SCF Reference Manual for the Storage Subsystem (G06.24+, H06.03+)

Managing Magnetic Disks
SCF Reference Manual for the Storage Subsystem529937-007
7-7
Changing the Speed of a Revive Operation
Changing the Speed of a Revive Operation
While a revive operation is in progress, you can use the ALTER command to change
the speed of a revive operation.
Considerations for Changing the Speed of a Revive
Operation
The speed of all future revive operations is also changed.
During system installation, the system administrator should tailor the
REVIVEPRIORITY and REVIVERATE attributes for your system. The default
values provided by SCF are acceptable for most environments:
°
REVIVEPRIORITY 50
°
REVIVERATE 100 second between copies
The default values minimize potential interference with system performance but
could result in revives that take too long to finish. (The longer the revive operation
takes, the longer your mirrored disks have dissimilar data.)

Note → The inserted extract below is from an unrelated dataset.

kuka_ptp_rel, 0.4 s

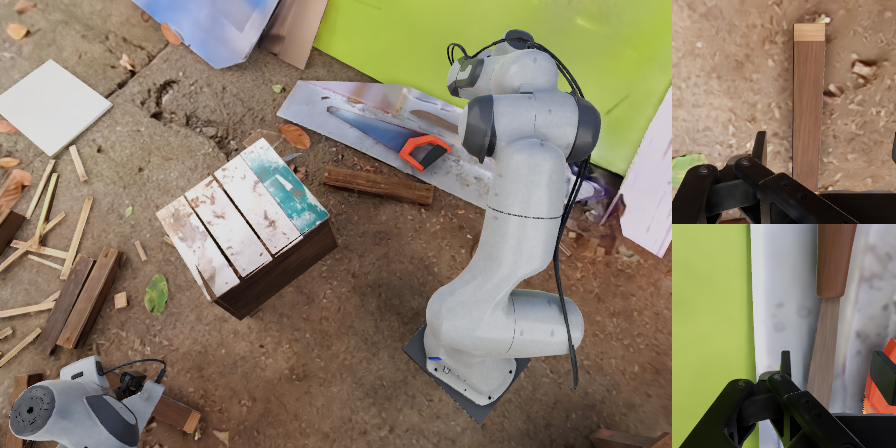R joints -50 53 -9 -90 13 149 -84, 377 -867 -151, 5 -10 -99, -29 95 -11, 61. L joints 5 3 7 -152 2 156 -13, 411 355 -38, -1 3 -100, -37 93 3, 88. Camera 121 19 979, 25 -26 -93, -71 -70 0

To speed up the revive operation (even though this change might slow system
performance), increase the REVIVEPRIORITY value and/or increase the
REVIVERATE value.
If you change these values while a revive operation is in progress, the disk process
does not restart the revive operation from the beginning but continues from the
point at which you entered the new values.

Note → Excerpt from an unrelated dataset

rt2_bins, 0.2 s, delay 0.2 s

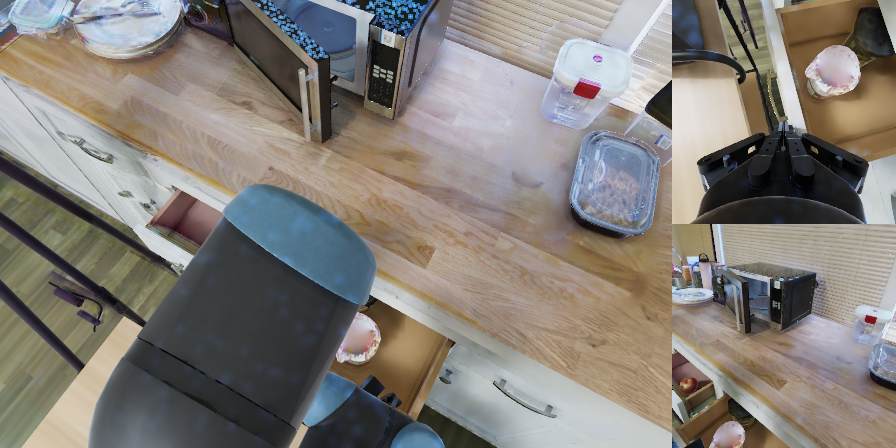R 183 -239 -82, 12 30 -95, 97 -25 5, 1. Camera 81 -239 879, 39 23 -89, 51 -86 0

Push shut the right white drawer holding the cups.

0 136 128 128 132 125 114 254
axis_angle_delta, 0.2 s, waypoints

Example of Changing the Speed of a Revive Operation
This command establishes a revive priority of 60 and specifies that 90 megabytes of
data be revived between preemption checks while a revive operation is in progress:
-> ALTER $DATA01, REVIVEPRIORITY 60, REVIVERATE 90
Stopping a Revive Operation
It is seldom necessary to stop a revive operation (with a STOP DISK command on the
disk being revived) unless you want to force the revive operation to restart from the
beginning.
You might want to adjust a revive operation if:
System performance is degraded. See Changing the Speed of a Revive Operation
on page 7-7.
A media error has occurred, causing a defective sector.